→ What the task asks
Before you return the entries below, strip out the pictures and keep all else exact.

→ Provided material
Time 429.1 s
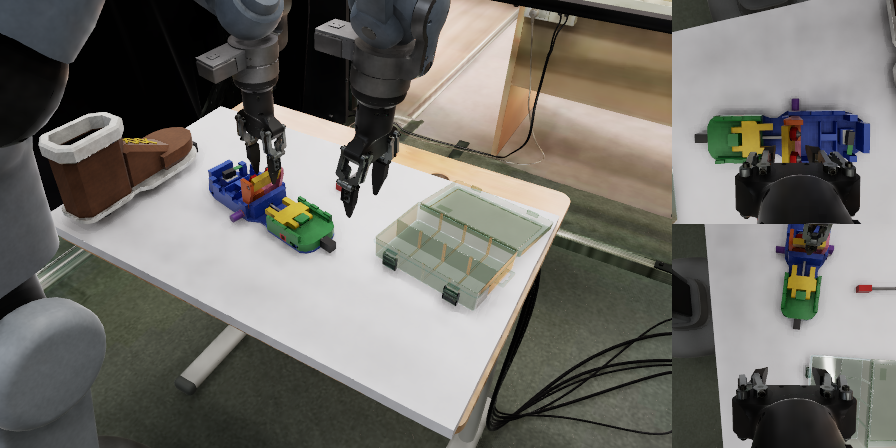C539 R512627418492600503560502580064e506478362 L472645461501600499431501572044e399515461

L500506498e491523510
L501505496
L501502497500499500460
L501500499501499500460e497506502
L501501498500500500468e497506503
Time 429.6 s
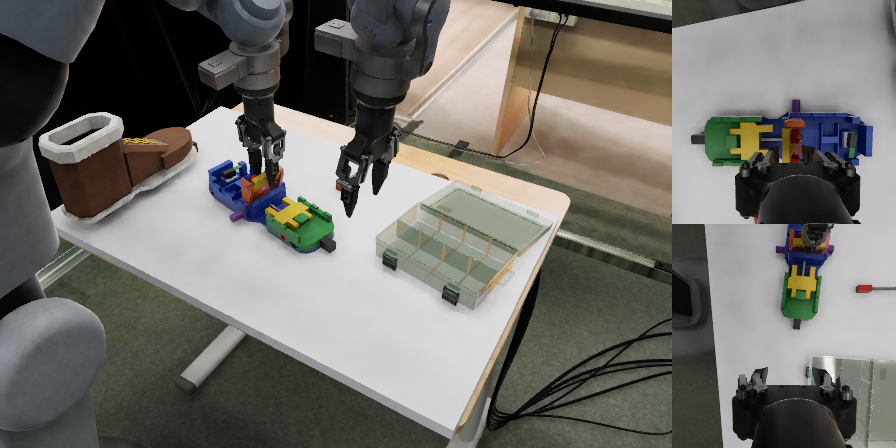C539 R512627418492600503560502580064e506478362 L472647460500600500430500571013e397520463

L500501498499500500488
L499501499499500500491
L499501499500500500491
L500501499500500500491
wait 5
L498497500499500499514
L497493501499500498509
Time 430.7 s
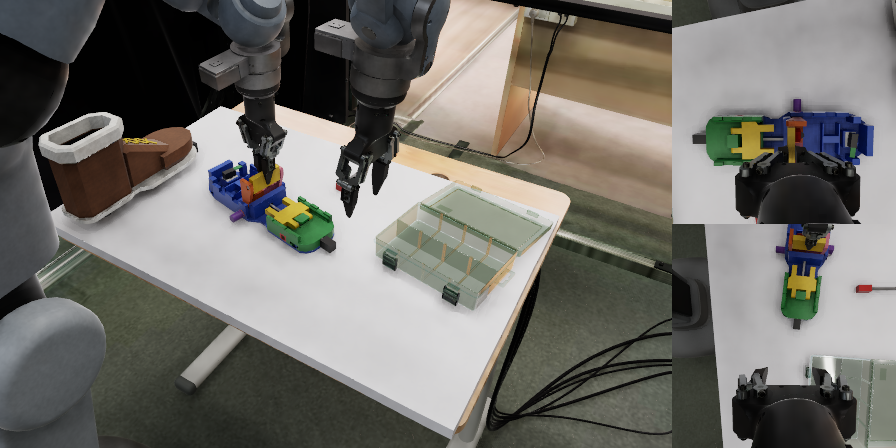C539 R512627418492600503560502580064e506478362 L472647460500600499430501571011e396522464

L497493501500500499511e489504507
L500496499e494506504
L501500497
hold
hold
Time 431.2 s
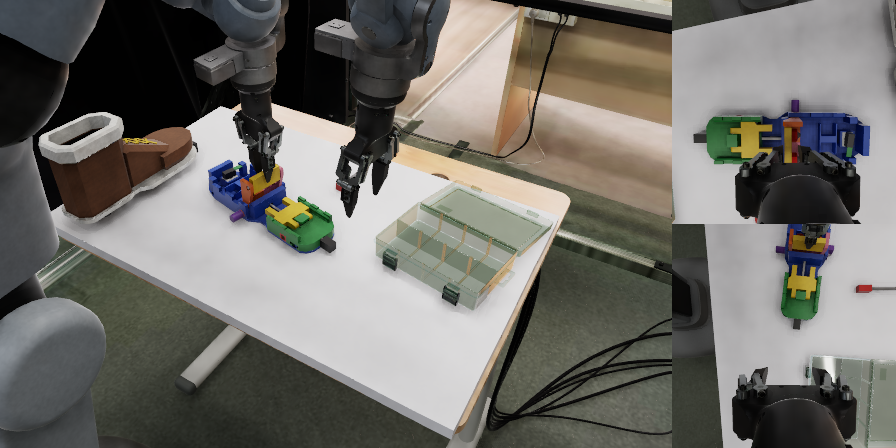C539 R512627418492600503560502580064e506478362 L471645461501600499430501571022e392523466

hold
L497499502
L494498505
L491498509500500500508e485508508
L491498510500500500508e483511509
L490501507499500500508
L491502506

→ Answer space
Time 429.1 s
C539 R512627418492600503560502580064e506478362 L472645461501600499431501572044e399515461

L500506498e491523510
L501505496
L501502497500499500460
L501500499501499500460e497506502
L501501498500500500468e497506503
Time 429.6 s
C539 R512627418492600503560502580064e506478362 L472647460500600500430500571013e397520463

L500501498499500500488
L499501499499500500491
L499501499500500500491
L500501499500500500491
wait 5
L498497500499500499514
L497493501499500498509
Time 430.7 s
C539 R512627418492600503560502580064e506478362 L472647460500600499430501571011e396522464

L497493501500500499511e489504507
L500496499e494506504
L501500497
hold
hold
Time 431.2 s
C539 R512627418492600503560502580064e506478362 L471645461501600499430501571022e392523466

hold
L497499502
L494498505
L491498509500500500508e485508508
L491498510500500500508e483511509
L490501507499500500508
L491502506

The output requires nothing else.